Toolkit for collecting and applying templates of prompting instances.
WIP
- Download the repo
- Navigate to root directory of the repo
- Install requirements with
pip install -r requirements.txt
From the root directory of the repo, you can launch the editor with
streamlit run promptsource/promptsource.py
There are 3 modes in the app:
- Helicopter view: aggregate high level metrics on the current state of the sourcing
- Prompted dataset viewer: check the templates you wrote or already written on entire dataset
- Sourcing: write new prompts
A prompt template is expressed in Jinja.
It is rendered using an example from the corresponding Hugging Face datasets library (a dictionary). The separator ||| should appear once to divide the template into prompt and output. Generally, the prompt should provide information on the desired behavior, e.g., text passage and instructions, and the output should be a desired response.

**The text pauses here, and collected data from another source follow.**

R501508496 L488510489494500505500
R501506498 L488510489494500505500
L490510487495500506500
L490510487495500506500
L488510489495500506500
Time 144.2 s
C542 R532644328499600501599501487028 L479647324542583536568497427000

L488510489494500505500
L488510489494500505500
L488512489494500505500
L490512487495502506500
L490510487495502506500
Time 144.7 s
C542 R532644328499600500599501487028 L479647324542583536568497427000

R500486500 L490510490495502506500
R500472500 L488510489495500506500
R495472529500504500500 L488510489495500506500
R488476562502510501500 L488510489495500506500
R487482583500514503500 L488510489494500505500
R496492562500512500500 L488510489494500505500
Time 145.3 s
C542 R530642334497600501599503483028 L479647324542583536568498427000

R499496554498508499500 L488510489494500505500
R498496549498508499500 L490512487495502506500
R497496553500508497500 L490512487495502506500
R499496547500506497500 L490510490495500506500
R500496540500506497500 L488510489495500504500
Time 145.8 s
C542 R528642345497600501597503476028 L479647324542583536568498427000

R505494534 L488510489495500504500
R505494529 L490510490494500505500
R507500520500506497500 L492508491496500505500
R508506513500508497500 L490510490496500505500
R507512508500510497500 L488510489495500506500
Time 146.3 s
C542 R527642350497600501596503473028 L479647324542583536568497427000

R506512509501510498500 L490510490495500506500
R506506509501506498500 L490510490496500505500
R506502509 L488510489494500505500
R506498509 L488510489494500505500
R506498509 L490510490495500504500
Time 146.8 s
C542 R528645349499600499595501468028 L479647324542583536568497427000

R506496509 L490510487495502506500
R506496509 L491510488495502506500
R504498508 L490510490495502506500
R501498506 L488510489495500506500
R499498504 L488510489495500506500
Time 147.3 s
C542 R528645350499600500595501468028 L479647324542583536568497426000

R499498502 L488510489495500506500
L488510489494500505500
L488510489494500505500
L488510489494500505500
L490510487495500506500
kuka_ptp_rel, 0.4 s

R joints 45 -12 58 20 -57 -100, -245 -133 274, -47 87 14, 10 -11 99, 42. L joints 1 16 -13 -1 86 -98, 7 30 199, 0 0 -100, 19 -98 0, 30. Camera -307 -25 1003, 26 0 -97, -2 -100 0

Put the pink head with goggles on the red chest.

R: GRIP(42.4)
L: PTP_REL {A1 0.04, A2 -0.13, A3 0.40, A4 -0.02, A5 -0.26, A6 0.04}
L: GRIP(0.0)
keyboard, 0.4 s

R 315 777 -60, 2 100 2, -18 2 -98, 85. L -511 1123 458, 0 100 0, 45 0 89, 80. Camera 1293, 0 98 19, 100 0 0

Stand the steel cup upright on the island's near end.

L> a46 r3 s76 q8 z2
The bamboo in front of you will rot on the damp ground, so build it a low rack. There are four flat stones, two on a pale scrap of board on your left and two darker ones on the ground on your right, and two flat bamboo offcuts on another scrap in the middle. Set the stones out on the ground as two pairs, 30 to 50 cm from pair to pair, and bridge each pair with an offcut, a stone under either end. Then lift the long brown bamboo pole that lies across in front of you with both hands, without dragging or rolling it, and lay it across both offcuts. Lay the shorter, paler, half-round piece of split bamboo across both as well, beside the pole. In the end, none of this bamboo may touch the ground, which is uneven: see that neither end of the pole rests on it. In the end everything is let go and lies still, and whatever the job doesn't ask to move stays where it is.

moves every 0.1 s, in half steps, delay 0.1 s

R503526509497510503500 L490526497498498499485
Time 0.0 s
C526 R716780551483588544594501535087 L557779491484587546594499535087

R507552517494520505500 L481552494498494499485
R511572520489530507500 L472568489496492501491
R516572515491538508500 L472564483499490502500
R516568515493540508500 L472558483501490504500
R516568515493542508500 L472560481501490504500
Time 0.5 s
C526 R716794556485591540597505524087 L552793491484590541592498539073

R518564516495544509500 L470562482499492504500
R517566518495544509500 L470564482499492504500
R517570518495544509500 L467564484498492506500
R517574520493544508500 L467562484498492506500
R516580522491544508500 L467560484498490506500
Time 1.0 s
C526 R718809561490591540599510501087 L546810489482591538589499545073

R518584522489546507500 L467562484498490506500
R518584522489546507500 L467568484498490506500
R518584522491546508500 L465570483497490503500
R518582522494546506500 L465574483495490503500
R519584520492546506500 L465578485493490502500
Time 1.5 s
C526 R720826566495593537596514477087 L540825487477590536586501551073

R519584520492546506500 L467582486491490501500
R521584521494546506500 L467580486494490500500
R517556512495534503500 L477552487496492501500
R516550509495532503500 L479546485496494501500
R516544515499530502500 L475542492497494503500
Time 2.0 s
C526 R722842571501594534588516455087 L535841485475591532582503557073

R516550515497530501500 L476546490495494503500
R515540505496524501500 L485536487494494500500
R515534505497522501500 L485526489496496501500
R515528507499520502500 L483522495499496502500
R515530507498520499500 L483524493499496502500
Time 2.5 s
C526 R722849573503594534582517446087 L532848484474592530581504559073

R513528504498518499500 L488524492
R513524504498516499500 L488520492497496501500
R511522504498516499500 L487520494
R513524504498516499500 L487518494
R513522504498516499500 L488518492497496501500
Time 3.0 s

Here's an example for AG News:
{{text}}
Is this a piece of news regarding world politics, sports, business, or technology? |||
{{ ["World politics", "Sport", "Business", "Technology"][label] }}
This is very much a work in progress, and help is needed and appreciated. Anyone wishing to contribute code can contact Steve Bach for commit access, or submit PRs from forks. Some particular places you could start:
- Try to express things! Explore a dataset and tell us what's hard to do to create templates you want
- Look in the literature. Are there prompt creation methods that do/do not fit well right now?
- Scalability testing. Streamlit is lightweight, and we're reading and writing all prompts on refresh.
See also the design doc.
Before submitting a PR or pushing a new commit, please run style formattings and quality checks so that your newly added file look nice:
make style
make quality
Warning or Error about Darwin on OS X: Try downgrading PyArrow to 3.0.0.